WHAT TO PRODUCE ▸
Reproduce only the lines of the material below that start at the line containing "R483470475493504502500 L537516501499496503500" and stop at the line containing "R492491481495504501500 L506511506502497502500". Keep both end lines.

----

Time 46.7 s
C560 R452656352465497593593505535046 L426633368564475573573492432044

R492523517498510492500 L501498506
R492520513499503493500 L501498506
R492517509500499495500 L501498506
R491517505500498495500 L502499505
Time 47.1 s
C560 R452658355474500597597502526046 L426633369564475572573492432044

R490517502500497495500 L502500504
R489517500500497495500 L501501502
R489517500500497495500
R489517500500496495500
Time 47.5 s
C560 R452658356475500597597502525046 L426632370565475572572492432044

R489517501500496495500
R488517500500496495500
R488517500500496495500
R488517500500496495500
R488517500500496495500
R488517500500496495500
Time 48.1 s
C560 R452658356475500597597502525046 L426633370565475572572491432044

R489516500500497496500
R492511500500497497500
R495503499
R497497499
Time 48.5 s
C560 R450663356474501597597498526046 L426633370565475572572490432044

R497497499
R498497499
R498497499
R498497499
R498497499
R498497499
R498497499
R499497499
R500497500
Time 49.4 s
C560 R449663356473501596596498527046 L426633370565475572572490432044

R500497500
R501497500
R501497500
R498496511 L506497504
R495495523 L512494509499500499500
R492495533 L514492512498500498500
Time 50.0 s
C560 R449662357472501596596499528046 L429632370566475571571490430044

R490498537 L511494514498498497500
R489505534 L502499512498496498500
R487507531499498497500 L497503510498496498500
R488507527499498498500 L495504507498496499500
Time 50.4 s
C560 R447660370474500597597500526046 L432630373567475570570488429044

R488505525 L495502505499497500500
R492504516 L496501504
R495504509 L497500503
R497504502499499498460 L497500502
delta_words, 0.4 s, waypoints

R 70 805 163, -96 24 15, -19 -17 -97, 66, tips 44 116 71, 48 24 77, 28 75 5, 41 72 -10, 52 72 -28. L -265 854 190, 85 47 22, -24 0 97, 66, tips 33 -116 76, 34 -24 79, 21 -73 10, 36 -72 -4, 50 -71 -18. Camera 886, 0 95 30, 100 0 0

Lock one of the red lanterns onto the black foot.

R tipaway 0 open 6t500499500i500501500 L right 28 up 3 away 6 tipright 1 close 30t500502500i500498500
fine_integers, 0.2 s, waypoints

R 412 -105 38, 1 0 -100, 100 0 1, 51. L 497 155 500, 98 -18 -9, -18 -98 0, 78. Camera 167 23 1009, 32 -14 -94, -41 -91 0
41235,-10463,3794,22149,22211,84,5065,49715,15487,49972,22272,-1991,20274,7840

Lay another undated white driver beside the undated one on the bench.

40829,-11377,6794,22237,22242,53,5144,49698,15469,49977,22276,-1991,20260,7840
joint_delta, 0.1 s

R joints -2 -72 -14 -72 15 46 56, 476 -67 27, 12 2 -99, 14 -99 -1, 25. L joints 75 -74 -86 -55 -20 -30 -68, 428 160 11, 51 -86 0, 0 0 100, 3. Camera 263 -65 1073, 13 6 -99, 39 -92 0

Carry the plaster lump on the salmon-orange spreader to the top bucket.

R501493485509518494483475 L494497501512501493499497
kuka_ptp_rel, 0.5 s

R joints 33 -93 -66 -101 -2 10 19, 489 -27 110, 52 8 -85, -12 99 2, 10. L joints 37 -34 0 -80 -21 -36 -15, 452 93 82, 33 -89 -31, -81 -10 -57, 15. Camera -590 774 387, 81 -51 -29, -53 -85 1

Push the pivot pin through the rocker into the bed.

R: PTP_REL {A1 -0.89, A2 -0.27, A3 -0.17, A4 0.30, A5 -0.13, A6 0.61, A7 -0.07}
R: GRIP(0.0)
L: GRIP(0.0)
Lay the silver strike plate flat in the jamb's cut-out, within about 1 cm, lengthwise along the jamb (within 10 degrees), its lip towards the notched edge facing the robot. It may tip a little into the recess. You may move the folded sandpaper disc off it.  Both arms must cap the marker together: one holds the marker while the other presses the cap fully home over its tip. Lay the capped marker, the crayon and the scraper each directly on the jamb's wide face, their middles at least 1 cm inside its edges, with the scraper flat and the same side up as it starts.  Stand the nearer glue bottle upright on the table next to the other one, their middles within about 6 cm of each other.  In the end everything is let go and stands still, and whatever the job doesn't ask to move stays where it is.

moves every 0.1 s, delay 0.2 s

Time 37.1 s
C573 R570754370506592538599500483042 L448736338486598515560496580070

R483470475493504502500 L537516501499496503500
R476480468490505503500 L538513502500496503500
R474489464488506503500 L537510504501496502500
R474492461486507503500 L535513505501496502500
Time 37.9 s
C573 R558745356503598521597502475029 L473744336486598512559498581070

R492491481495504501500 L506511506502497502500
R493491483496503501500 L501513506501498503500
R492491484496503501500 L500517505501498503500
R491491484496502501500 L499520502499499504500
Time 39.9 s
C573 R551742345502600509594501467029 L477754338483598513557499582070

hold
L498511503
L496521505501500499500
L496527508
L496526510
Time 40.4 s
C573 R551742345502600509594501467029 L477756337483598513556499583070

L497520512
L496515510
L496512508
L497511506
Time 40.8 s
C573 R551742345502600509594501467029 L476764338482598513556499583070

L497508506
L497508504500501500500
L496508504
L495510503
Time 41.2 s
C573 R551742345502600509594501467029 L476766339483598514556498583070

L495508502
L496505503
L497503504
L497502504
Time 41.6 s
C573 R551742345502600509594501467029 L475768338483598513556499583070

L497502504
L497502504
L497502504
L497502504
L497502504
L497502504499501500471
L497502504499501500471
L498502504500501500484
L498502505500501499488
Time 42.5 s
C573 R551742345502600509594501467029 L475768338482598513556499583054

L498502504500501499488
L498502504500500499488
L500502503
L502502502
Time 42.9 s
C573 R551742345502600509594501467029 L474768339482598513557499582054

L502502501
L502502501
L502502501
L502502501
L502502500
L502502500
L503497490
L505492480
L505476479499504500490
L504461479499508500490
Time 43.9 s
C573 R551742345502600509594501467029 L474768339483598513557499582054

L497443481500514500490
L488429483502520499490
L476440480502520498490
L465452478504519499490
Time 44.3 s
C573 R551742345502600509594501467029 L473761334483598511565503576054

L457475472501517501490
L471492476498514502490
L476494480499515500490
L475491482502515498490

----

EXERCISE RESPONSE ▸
R483470475493504502500 L537516501499496503500
R476480468490505503500 L538513502500496503500
R474489464488506503500 L537510504501496502500
R474492461486507503500 L535513505501496502500
Time 37.9 s
C573 R558745356503598521597502475029 L473744336486598512559498581070

R492491481495504501500 L506511506502497502500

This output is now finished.